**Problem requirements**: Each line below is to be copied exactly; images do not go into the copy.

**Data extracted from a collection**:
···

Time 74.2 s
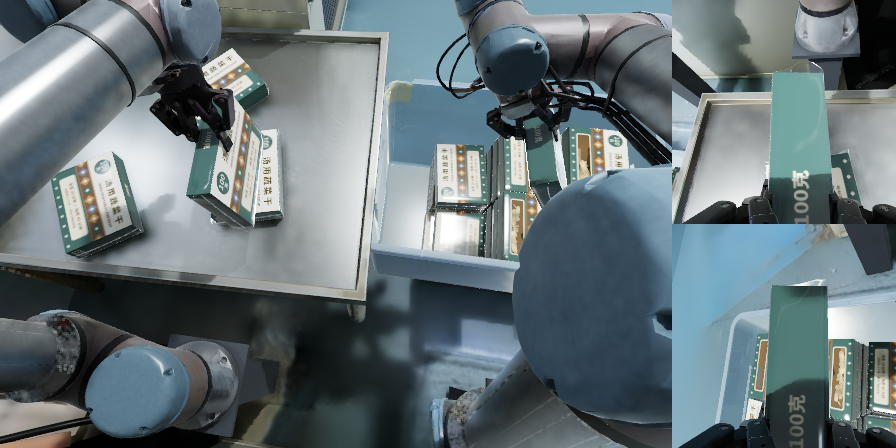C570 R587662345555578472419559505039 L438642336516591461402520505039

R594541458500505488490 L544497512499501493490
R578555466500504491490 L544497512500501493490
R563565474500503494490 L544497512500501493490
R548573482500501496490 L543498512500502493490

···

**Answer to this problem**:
Time 74.2 s
C570 R587662345555578472419559505039 L438642336516591461402520505039

R594541458500505488490 L544497512499501493490
R578555466500504491490 L544497512500501493490
R563565474500503494490 L544497512500501493490
R548573482500501496490 L543498512500502493490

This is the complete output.